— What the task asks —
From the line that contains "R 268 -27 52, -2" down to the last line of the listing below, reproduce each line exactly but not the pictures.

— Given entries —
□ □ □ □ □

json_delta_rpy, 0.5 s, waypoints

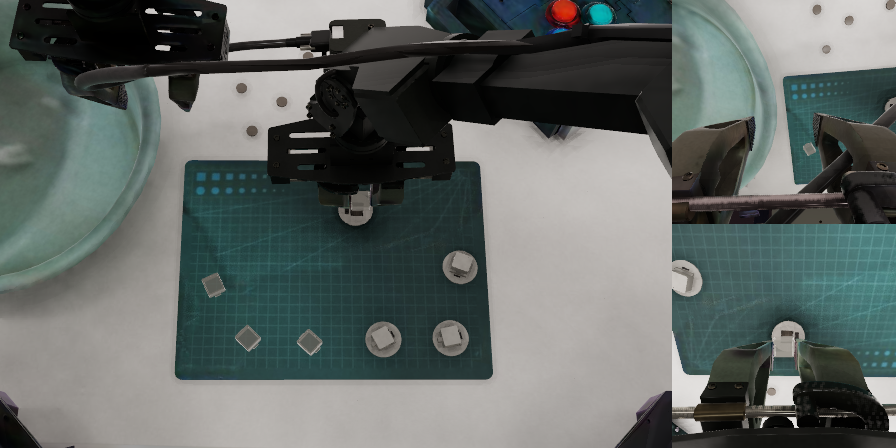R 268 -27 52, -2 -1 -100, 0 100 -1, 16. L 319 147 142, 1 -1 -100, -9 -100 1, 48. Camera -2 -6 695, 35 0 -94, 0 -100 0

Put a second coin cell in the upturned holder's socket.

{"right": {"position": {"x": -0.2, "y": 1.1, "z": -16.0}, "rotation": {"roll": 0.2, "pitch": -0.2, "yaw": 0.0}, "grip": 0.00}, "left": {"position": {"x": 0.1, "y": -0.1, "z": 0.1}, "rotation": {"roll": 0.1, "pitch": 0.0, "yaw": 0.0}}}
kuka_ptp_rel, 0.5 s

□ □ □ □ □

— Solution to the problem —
R 268 -27 52, -2 -1 -100, 0 100 -1, 16. L 319 147 142, 1 -1 -100, -9 -100 1, 48. Camera -2 -6 695, 35 0 -94, 0 -100 0

Put a second coin cell in the upturned holder's socket.

{"right": {"position": {"x": -0.2, "y": 1.1, "z": -16.0}, "rotation": {"roll": 0.2, "pitch": -0.2, "yaw": 0.0}, "grip": 0.00}, "left": {"position": {"x": 0.1, "y": -0.1, "z": 0.1}, "rotation": {"roll": 0.1, "pitch": 0.0, "yaw": 0.0}}}
kuka_ptp_rel, 0.5 s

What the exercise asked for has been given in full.